Тебе хорошо, майор Василиевич! Ты не почувствовал, ничего не успел почувствовать. Смерть солдата, настоящая смерть. В бою, на ногах. Не то, что я. Будь проклято все: и Отечество, и жизнь, и я сам! Только и остается ругаться как последнему босяку, что ж, ругайся, не стыдись, не сдерживайся! Ты больше не генерал, ты тряпка, ты никто, ты хуже, чем никто.
Ну, во всяком случае, я не скажу: да здравствует король. Ни за что. Ни за что. Не смогу. Но победил меня вовсе не этот конопатый. Тоже мне, маршал, Господь Бог, вселенский гений. Да мой конь больше разбирался в военном деле, чем он. Поцеловать знамя? Какое? Не их же, красное! Только мое, только наше, но они этого не допустят. Они не дадут мне ничего, бандиты. Если бы я попал в плен к немцам, те расстреляли бы меня в генеральской форме, под моим знаменем. Я уверен, что они исполнили бы мое последнее желание и дали поцеловать знамя. А эти? Может, они даже и не собираются меня расстреливать! Просто подвесят, разобьют прикладами голову, тело раскромсают на части. А может, повторят прием Крцуна – мангал! Напишут в газетах, что я расстрелян, а на самом деле Крцун устроит своему маршалу представление. Для них это будет как спектакль в театре. Крыса живьем пожирает генерала Дражу, а они смотрят и наслаждаются! У усташей научились. А скорее наоборот – усташи у них.
Мама, за что… Вот, ведь я даже лицо материнское забыл! Как она выглядела? Ничего не могу вспомнить: ни волос, ни глаз, ни лица, ни голоса – ничего! Держала под уздцы коня, пока я забирался на него, помогала мне, это помню, это даже вижу, но как она сама выглядела?

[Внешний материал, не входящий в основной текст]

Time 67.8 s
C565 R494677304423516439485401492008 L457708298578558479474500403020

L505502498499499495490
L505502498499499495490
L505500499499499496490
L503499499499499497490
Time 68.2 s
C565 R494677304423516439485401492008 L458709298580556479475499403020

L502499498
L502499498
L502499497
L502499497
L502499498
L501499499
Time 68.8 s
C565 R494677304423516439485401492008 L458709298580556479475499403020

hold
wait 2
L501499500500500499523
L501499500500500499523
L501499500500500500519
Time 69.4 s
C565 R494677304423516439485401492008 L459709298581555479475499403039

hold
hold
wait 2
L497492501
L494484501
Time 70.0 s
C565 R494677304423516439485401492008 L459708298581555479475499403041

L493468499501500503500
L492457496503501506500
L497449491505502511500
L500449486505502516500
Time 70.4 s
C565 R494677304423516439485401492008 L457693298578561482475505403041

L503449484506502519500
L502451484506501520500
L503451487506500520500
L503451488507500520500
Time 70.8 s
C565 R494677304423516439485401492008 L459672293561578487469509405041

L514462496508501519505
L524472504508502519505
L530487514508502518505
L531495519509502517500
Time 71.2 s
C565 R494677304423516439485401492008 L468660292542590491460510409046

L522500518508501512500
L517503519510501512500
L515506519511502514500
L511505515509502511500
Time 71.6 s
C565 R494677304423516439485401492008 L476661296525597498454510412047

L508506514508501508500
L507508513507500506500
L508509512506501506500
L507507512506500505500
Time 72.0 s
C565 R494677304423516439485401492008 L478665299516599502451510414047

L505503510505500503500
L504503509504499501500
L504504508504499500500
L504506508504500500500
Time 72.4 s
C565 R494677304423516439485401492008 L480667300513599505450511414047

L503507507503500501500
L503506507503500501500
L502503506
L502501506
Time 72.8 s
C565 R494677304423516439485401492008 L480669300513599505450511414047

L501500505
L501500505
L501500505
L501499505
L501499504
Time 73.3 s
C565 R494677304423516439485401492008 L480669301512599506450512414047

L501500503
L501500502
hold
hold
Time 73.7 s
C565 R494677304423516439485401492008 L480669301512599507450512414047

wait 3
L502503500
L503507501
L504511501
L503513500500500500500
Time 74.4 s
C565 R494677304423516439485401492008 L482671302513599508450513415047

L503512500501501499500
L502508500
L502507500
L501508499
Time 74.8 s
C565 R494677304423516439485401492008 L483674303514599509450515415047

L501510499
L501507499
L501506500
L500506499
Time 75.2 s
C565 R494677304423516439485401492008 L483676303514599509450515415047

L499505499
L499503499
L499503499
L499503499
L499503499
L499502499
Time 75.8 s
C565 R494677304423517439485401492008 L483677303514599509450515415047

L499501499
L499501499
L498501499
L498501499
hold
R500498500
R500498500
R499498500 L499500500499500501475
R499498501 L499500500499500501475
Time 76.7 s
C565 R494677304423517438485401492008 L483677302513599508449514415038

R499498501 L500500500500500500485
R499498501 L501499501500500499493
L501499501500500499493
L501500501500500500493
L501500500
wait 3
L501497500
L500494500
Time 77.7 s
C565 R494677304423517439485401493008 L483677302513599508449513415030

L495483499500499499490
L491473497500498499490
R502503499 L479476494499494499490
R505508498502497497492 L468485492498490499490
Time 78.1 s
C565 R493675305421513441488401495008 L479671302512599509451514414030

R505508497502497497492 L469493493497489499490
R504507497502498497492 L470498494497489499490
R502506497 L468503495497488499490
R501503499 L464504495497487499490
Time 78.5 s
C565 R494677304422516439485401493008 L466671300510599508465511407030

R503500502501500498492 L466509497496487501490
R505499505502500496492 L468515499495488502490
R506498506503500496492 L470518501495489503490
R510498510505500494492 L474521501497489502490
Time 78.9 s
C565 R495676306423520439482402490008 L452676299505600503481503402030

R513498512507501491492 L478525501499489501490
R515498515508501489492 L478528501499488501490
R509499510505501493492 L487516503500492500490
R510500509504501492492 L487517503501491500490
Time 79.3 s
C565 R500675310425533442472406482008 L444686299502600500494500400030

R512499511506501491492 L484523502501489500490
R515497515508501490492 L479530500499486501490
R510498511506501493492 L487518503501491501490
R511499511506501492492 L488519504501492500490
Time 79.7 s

Как выглядела?
Драголюб, Драголюб! Какая Сербия, что за Сербия? Если они все-таки меня расстреляют… Да здравствует Сербия! Смешно, бессмысленно. Нет больше Сербии. Сербия мертва. Ее герой – Тито. Это ее гений, гений, который не разбирается в карте. Какая карта, он и по-сербски-то говорит плохо. Неизвестно ни кто он такой, ни откуда взялся. Известно, известно, все известно. Культ чужака! Стоит незнакомцу появиться на деревенской площади – все к окнам, все во дворы!
Во всей Сербии не набралось бы и тысячи партизан. Когда они меня схватили, я думал, не пройдет и трех дней, как вся Сербия возьмется за оружие, восстанет. Стоит только им узнать, что я оказался в их лапах. Безумный Драголюб!